Among HFimpEF patients, the advantage of dapagliflozin as compared to the placebo was consistently observed across the pre-specified LVEF subgroups, with HR values of 0.8, 0.7, and 0.6 for LVEF values less than or equal to 49%, 50% to 59%, and greater than 60.0%, respectively.

Rates of cardiovascular deaths, first HF events, all-cause deaths, and total HF events were comparable among HFimpEF patients and individuals with LVEF greater than 40%. However, out of 3,131 individuals, 18% had a history of prior LVEF of less than or equal to 40%.

Compared to individuals with LVEF exceeding 40%, HFimpEF patients were younger, more likely to be male, less likely to be White, and had lower LVEF baseline values.

A more significant proportion of HFimpEF patients than individuals with LVEF greater than 40% had a history of coronary artery disease and myocardial infarctions. These individuals were also more likely to have been previously hospitalized due to HF or had implantable cardioverter defibrillators (ICDs).

HFimpEF patients, in comparison to individuals with LVEF exceeding 40%, were more likely to be treated at baseline with angiotensin-converting enzyme (ACE) inhibitors, beta-blockers, mineralocorticoid receptor antagonists, or angiotensin receptor neprilysin inhibitors. These results were consistent after adjusting for sex, geographical region, and age.

Dapagliflozin-treated participants improved their KCCQ scores more than those who received the placebo, regardless of HFimpEF status. Analyzing KCCQ data from one, four, and eight months showed similar findings.

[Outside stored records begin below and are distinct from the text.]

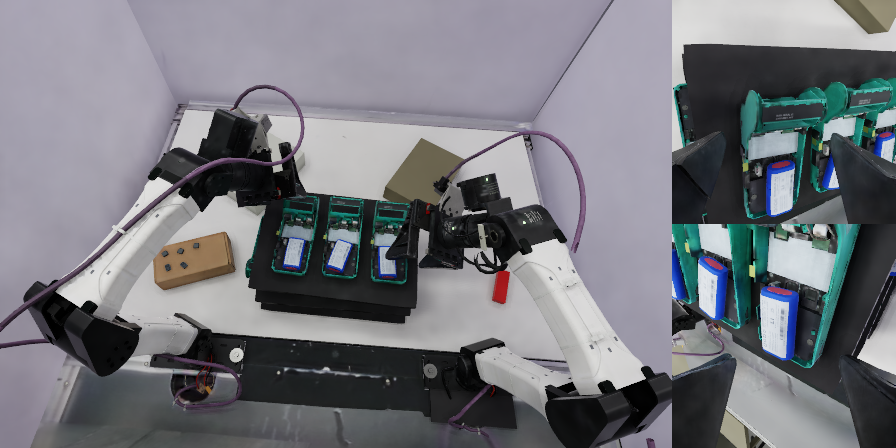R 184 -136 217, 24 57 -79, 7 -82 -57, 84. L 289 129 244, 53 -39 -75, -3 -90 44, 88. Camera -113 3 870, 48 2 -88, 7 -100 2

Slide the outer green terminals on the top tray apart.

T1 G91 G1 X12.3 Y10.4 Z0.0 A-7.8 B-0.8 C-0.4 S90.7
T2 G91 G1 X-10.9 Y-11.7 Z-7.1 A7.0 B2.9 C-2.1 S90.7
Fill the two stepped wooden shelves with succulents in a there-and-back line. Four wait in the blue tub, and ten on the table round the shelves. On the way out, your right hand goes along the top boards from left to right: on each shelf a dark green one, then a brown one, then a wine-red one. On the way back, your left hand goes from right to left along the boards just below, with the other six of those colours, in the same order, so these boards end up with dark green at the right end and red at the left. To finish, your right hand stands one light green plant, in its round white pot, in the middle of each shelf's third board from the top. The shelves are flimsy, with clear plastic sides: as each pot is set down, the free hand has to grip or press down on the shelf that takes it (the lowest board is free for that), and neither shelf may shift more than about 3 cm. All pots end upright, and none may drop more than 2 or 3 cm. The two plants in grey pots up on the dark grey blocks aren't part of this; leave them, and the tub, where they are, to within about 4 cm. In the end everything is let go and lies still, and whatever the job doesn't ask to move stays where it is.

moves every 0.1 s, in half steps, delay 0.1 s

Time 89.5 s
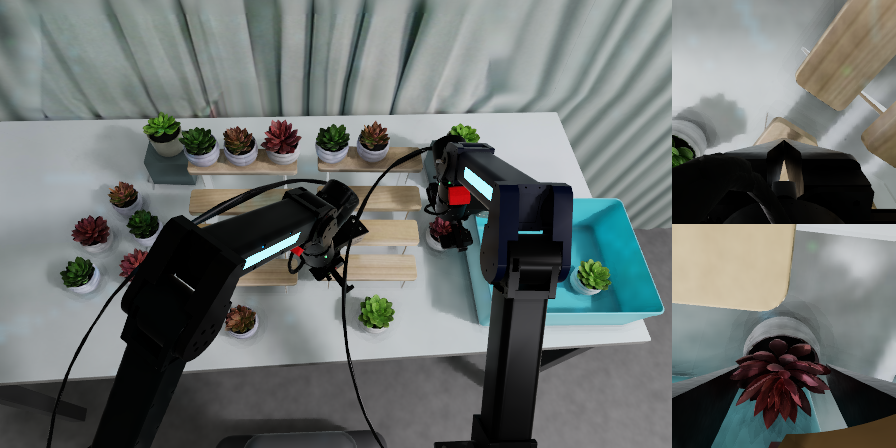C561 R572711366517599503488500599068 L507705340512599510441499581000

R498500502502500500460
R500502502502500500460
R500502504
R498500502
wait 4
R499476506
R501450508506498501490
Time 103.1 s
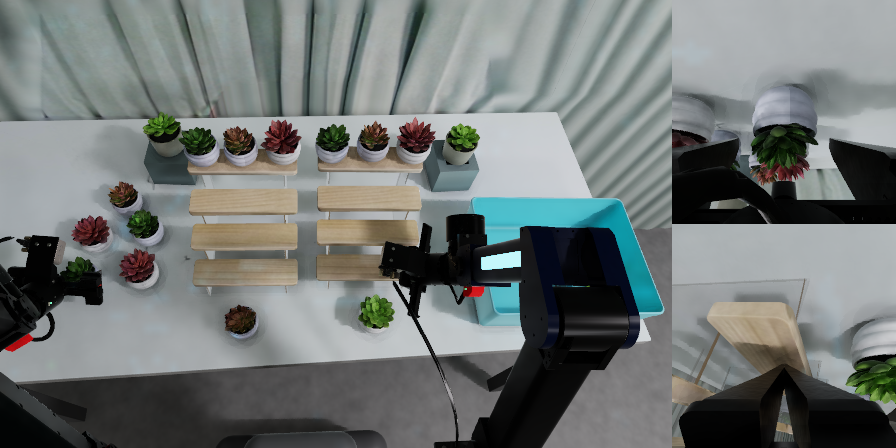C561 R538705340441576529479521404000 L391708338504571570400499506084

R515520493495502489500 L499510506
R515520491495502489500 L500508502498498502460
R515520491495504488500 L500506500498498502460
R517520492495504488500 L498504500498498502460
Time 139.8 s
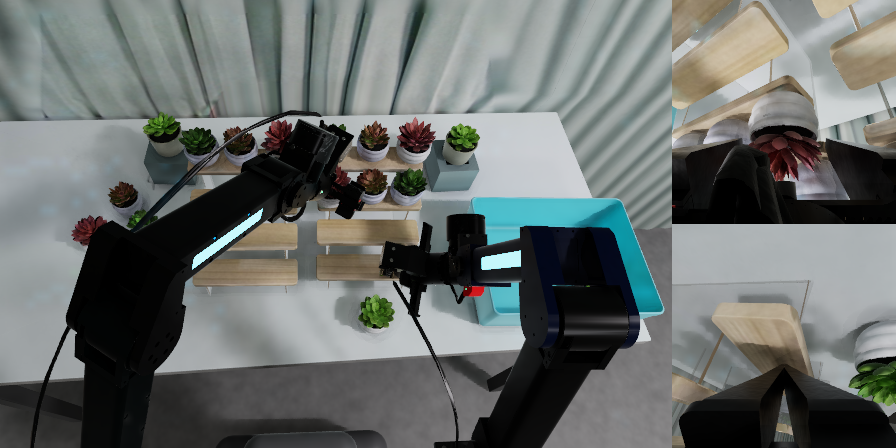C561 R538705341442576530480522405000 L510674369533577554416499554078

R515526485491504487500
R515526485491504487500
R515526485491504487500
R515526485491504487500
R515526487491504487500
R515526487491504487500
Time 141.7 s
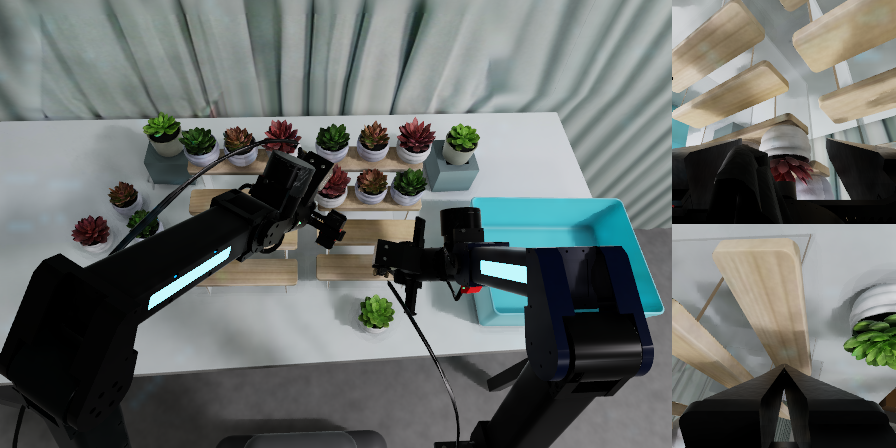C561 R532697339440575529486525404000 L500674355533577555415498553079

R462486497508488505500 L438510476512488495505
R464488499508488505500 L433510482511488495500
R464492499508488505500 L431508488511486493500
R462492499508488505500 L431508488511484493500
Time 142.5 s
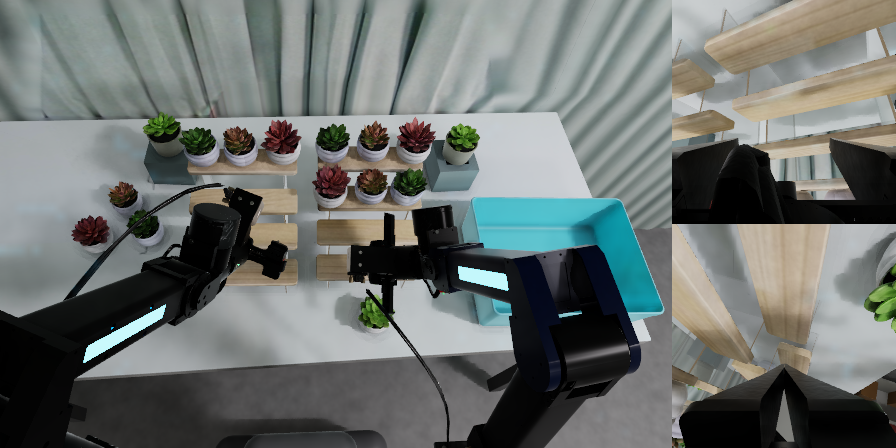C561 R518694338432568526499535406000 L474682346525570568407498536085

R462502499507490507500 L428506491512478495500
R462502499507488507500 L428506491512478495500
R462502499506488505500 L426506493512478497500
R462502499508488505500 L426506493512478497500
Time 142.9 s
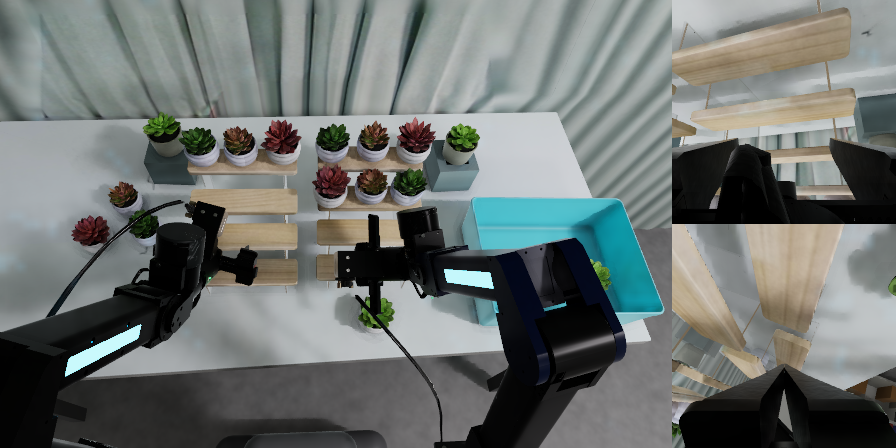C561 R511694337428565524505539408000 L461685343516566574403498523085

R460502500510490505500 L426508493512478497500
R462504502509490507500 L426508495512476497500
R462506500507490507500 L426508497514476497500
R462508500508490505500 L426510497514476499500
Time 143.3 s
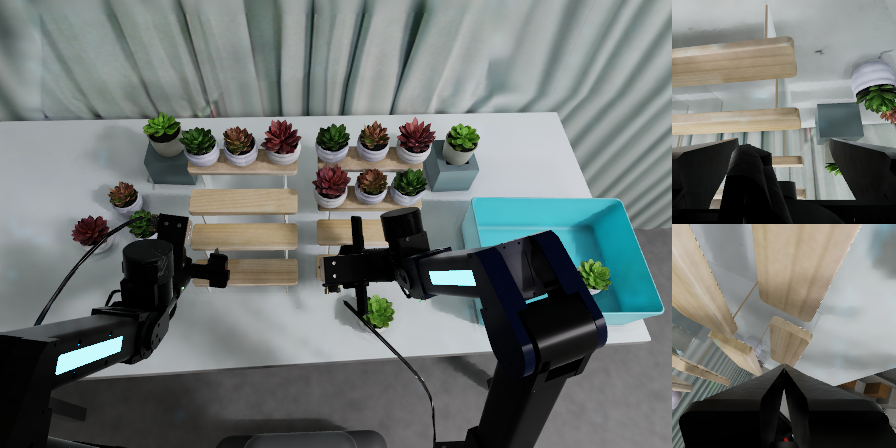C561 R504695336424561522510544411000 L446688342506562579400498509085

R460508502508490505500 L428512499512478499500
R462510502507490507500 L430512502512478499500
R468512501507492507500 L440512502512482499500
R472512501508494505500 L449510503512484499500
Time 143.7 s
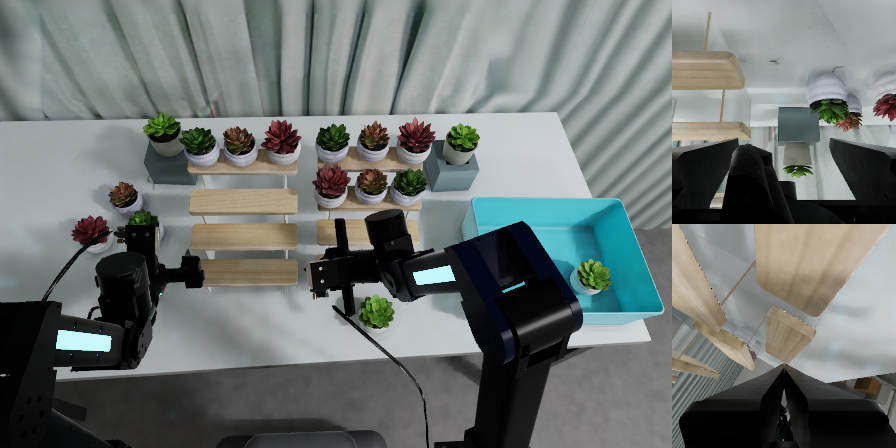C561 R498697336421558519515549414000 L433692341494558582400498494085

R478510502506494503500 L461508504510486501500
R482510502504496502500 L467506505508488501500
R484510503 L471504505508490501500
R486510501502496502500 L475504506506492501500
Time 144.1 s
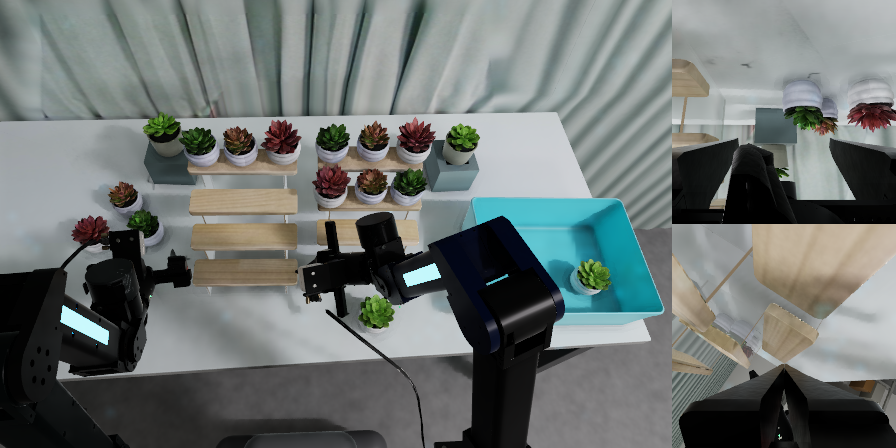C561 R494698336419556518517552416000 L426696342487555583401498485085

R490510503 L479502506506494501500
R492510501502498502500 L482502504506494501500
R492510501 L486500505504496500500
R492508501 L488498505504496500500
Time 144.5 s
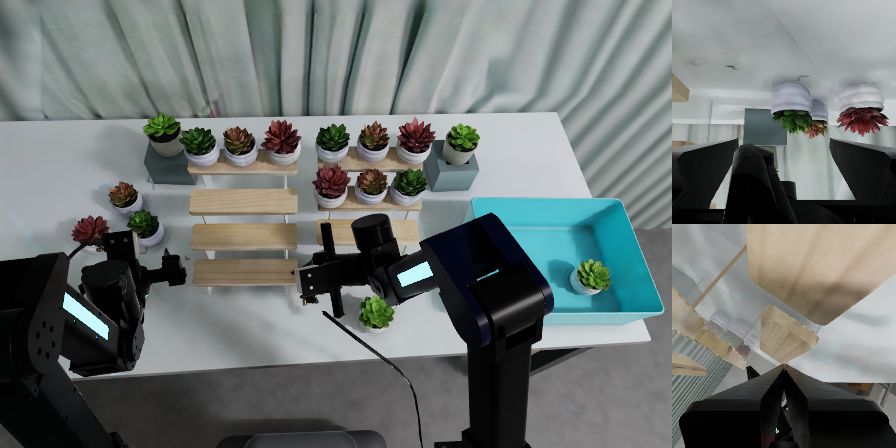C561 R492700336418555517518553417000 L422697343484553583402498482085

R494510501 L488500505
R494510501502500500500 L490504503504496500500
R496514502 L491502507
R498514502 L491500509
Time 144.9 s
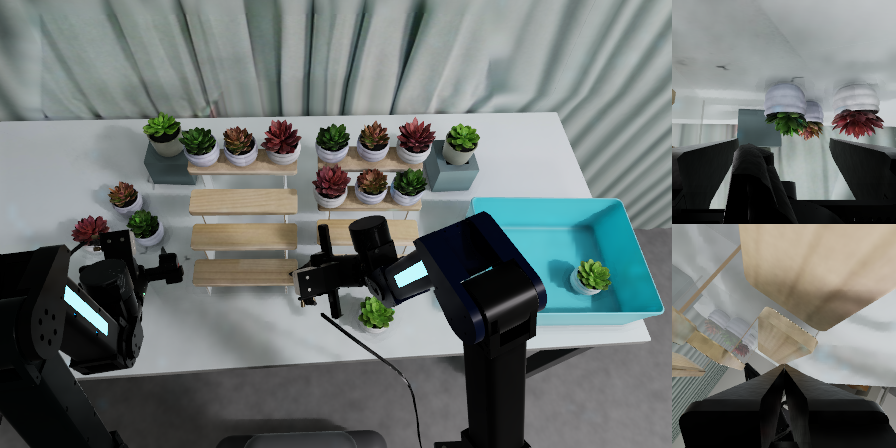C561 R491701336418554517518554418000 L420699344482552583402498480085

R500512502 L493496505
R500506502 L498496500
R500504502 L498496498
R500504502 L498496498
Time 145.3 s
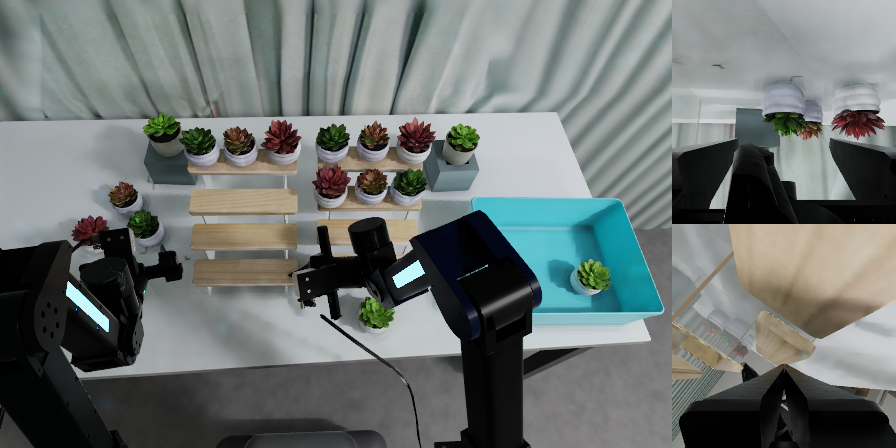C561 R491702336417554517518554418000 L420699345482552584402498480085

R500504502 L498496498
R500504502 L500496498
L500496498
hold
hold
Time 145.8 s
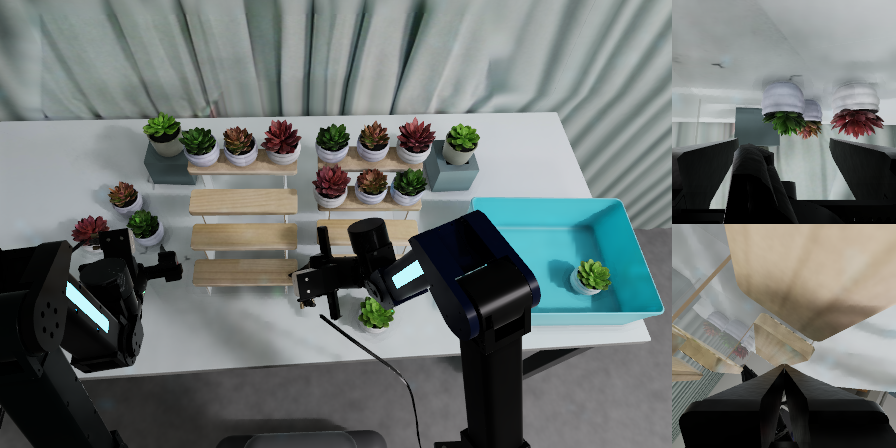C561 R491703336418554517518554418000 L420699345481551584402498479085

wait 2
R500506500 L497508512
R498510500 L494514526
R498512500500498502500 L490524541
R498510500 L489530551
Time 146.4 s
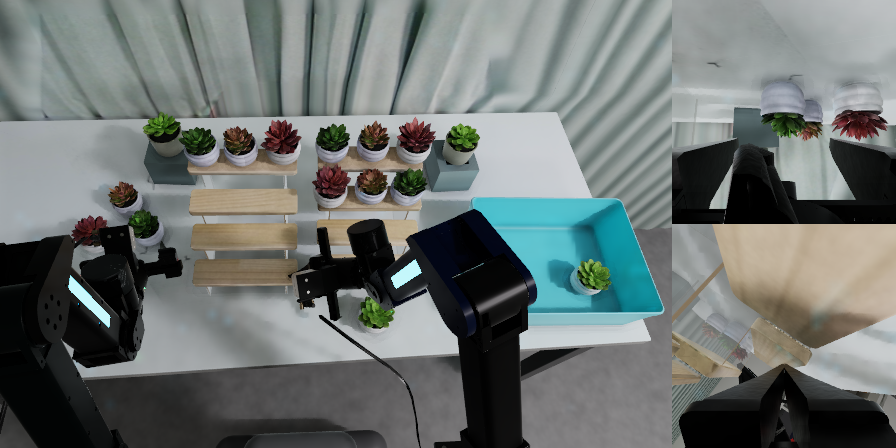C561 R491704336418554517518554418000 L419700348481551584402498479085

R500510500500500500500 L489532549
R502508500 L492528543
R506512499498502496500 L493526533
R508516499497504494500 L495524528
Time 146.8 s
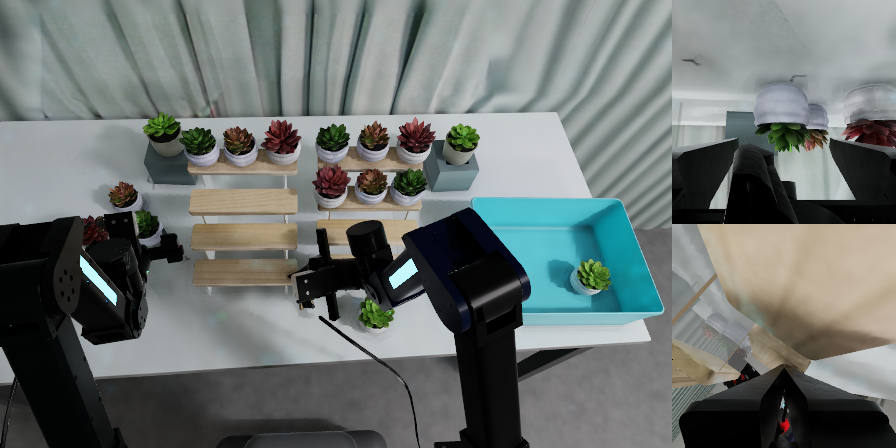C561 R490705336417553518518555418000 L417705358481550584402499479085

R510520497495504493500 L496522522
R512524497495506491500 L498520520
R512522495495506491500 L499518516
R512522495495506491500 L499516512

Serious adverse events resulting in dapagliflozin discontinuation were observed among 18 HFimpEF patients, ten of whom received dapagliflozin and eight placebo-treated individuals. Serious adverse events also occurred among 56 individuals with LVEF exceeding 40%, 32 of whom were treated with dapagliflozin and 24 placebo-treated individuals.

Overall, the study findings indicate that symptomatic HFimpEF patients might benefit from dapagliflozin treatment to reduce their morbidity and death risk.